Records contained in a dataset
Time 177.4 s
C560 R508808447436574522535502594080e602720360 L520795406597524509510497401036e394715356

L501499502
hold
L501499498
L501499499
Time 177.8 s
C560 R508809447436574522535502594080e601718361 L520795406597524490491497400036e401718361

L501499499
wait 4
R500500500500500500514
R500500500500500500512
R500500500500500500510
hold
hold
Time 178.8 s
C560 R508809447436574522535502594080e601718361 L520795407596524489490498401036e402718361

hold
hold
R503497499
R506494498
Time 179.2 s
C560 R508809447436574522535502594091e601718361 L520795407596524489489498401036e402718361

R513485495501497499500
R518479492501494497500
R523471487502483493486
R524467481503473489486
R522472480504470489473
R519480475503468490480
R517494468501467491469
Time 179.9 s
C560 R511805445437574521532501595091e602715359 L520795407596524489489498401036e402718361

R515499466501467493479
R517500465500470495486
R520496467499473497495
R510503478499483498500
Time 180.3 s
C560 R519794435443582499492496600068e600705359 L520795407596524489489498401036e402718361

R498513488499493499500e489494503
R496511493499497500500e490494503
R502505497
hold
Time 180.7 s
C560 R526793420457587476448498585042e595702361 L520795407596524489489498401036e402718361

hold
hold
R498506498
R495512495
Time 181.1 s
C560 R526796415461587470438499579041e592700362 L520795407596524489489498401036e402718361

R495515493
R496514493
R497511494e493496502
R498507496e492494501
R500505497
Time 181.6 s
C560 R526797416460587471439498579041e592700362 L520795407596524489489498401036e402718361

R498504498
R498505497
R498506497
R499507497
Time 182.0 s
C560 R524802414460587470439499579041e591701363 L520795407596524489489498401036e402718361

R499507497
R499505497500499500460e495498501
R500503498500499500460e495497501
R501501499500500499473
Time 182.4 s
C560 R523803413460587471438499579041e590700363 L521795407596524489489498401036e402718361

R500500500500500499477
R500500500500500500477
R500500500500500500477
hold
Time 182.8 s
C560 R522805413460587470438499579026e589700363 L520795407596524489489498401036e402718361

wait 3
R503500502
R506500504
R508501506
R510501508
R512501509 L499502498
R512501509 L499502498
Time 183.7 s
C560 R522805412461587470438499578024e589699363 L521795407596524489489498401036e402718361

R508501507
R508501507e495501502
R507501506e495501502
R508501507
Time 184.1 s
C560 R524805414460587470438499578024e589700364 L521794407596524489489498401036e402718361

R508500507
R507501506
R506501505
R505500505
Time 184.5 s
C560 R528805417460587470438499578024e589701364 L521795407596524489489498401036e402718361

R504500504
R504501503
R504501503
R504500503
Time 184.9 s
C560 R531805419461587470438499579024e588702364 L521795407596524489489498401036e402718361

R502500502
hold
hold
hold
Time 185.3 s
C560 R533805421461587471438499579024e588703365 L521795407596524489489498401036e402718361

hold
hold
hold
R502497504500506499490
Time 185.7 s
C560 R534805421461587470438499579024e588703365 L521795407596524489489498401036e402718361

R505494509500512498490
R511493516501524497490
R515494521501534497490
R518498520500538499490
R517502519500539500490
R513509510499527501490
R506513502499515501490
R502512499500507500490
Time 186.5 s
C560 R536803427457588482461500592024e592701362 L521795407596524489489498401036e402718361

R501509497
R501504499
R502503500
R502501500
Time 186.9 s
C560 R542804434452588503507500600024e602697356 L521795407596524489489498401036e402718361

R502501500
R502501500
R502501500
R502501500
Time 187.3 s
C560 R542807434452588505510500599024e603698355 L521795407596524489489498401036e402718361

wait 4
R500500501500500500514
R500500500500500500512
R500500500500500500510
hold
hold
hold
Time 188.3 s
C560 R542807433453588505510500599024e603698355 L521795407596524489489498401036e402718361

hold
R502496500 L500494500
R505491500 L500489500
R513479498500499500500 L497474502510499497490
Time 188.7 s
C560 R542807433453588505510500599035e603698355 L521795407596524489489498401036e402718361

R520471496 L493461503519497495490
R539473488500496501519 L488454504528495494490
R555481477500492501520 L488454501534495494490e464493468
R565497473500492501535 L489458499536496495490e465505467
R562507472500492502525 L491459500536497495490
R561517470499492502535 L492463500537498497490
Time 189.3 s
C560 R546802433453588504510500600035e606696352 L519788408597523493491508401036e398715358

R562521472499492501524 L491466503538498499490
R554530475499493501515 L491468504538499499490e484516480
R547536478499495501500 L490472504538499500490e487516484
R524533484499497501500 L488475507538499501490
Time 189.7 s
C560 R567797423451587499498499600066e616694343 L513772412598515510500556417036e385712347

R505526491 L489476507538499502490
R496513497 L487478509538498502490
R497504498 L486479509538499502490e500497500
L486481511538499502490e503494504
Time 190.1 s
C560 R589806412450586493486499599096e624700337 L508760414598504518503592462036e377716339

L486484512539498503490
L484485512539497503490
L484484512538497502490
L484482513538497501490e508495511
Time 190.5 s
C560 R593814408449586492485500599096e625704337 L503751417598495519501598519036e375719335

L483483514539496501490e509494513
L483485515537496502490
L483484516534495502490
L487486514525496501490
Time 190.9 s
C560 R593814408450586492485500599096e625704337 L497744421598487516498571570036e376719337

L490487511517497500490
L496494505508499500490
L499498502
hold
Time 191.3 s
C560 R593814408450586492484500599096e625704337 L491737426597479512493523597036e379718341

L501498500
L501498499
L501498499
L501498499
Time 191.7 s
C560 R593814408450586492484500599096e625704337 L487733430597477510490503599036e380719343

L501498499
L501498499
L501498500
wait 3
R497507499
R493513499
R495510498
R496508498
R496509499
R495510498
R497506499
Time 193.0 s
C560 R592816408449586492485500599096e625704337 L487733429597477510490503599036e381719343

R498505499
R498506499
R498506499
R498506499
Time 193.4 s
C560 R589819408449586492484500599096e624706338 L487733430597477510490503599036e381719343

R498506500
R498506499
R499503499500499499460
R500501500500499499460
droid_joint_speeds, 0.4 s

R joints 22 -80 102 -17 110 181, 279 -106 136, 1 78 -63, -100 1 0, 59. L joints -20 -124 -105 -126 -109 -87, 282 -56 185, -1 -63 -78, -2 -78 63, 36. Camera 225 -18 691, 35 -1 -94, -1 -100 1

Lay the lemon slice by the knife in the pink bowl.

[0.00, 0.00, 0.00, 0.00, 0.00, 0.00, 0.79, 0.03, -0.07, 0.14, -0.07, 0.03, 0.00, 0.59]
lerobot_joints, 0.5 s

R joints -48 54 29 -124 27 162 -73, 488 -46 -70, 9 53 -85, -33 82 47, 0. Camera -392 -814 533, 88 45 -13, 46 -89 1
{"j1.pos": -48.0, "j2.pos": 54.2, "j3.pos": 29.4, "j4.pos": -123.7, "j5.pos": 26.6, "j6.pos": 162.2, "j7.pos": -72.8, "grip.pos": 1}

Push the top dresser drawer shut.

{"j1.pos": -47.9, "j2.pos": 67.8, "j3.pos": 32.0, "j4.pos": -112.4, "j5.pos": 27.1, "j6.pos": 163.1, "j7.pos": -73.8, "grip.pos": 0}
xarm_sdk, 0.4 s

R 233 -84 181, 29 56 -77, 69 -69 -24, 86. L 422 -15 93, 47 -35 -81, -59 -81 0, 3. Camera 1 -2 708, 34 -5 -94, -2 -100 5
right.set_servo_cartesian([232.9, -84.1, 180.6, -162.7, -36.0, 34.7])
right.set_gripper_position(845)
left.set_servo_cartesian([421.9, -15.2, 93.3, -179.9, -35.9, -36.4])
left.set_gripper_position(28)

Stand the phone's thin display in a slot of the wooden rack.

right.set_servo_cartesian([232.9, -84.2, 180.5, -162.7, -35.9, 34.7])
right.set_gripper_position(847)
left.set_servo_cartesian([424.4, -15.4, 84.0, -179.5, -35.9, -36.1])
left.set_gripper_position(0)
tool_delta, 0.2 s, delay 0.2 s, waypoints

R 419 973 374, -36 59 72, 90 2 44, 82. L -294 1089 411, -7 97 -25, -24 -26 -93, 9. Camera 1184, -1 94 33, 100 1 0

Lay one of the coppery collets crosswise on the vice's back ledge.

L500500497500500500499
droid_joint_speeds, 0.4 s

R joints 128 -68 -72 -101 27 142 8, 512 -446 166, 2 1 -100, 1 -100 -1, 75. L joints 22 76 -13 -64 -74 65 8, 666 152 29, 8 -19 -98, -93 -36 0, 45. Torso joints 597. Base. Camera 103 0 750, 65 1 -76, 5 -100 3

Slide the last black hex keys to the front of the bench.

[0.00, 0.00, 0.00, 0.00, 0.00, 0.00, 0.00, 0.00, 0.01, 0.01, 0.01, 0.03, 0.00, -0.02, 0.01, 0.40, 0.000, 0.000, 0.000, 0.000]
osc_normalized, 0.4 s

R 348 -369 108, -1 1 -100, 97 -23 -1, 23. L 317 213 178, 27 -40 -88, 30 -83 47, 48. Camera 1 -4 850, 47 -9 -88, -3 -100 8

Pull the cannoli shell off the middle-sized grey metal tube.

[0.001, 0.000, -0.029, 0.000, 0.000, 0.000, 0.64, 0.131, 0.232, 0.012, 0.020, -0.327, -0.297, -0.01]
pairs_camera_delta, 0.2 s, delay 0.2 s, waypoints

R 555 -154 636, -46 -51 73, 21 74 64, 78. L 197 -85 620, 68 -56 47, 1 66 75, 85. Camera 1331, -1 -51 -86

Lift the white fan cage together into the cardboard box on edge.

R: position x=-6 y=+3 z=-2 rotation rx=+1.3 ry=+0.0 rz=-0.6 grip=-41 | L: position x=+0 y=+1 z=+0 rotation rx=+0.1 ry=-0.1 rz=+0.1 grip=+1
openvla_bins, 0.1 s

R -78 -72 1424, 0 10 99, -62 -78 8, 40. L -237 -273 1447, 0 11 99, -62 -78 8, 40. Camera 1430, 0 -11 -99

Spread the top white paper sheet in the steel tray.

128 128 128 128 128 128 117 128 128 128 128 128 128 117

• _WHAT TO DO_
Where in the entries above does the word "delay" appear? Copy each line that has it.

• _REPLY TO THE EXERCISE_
tool_delta, 0.2 s, delay 0.2 s, waypoints
pairs_camera_delta, 0.2 s, delay 0.2 s, waypoints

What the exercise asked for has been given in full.